Phosphodiesterase 4 regulates the migration of B16-F10 melanoma cells

Abstract

Phosphodiesterases (PDEs) are important regulators of signal transduction processes. Eleven PDE gene families (PDE1-11) have been identified and several PDE isoforms are selectively expressed in various cell types. PDE4 family members specifically hydrolyze cyclic AMP (cAMP). Four genes (PDE4A-D) are known to encode PDE4 enzymes, with additional diversity generated by the use of alternative mRNA splicing and the use of different promoters. While PDE4 selective inhibitors show therapeutic potential for treating major diseases such as asthma and chronic obstructive pulmonary disease, little is known concerning the role of PDE4 in malignant melanoma.

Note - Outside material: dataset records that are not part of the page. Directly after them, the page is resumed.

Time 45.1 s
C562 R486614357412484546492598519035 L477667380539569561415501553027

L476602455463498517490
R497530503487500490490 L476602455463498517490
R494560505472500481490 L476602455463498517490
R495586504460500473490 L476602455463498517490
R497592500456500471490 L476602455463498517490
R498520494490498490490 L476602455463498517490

In this study, we examined the role of PDE4 in mouse B16-F10 melanoma cells. In these cells, PDE4 activity was found to be ∼60% of total PDE activity. RT-PCR detected only PDE4B and PDE4D mRNA. Cell growth was inhibited by the cAMP analog, 8-bromo-cAMP, but not by the specific PDE4 inhibitors, rolipram and denbufylline, which increased intracellular cAMP concentrations. Finally, migration of the B16-F10 cells was inhibited by the PDE4 inhibitors and 8-bromo-cAMP, while migration was increased by a protein kinase A (PKA) inhibitor, PKI(14-22), and was not affected by 8-pCPT-2'-O-Me-cAMP, which is an analog of exchange protein activated by cAMP (Epac). The inhibitory effect of rolipram on migration was reversed by PKI(14-22). Based on these results, PDE4 appears to play an important role in the migration of B16-F10 cells, and therefore may be a novel target for the treatment of malignant melanoma.

Figure 1.

PDE4 activity in B16-F10 cells. Homogenates were prepared and assayed for PDE activity with or without 10 μM rolipram as described in the materials and methods. The error bars represent the mean ± SD of three different experiments.

Figure 2.

mRNA expression of PDE4 isoforms in B16-F10 cells as determined by RT-PCR. (A) Expression of PDE4 mRNAs in B16-F10 cells. Molecular markers (M) and B16-F10 cell PDE4s (B16-F10): PDE4A (4A), PDE4B (4B), PDE4C (4C) and PDE4D (4D). Positive controls (P.C.) were also used: mouse heart PDE4A (4A) and mouse kidney PDE4C (4C). (B and C) Expression of PDE4B2 and PDE4D5 splice variant mRNAs in B16-F10 cells. Molecular markers (M), B16-F10 cell PDE4B2 (4B2) and PDE4D5 (4D5) are indicated.

Figure 3.

PDE4 inhibitors do not affect B16-F10 cell growth. Cells were plated in 96-well plates and cultured with different concentrations as indicated of the following reagents: (A) 8-Br-cAMP, (B) rolipram and (C) denbufylline. The error bars represent the mean ± SD of three different experiments. The treatments that differed significantly from the control are noted (^*P<0.05). Effects of (D) rolipram and (E) denbufylline on intracellular cAMP concentration. cAMP concentration was measured as described in Materials and methods. Values represent the mean ± one-half of the range of two independent experiments.

Figure 4.

Role of PDE4 in B16-F10 cell migration. B16-F10 cells were transferred to inserts for migration assays as indicated in Materials and methods. Inserts were incubated with different concentrations of the reagents: (A) 8-Br-cAMP, (B) rolipram and (C) denbufylline. The cells were counted as described in Materials and methods. The error bars represent the mean ± SD of three different experiments. The treatments that differed significantly from the control are noted (^*P<0.05).

Figure 5.

Downstream PKA signaling mediates the effects of PDE4 on B16-F10 cell migration. The cells were transferred to inserts for migration assays with indicated concentrations of the following reagents: (A) PKI_14–22, (B) 8-pCPT-2′-O-Me-cAMP and (C) rolipram with or without PKI_14–22. The cells were counted as described in Materials and methods. The error bars represent the mean ± SD of three different experiments. (A and B) The treatments that differed significantly from the control are noted (^*P<0.05). (C) Rolipram (50 μM) plus PKI_14–22 (20 μM) is compared with rolipram (50 μM) without PKI_14–22 (*P<0.05).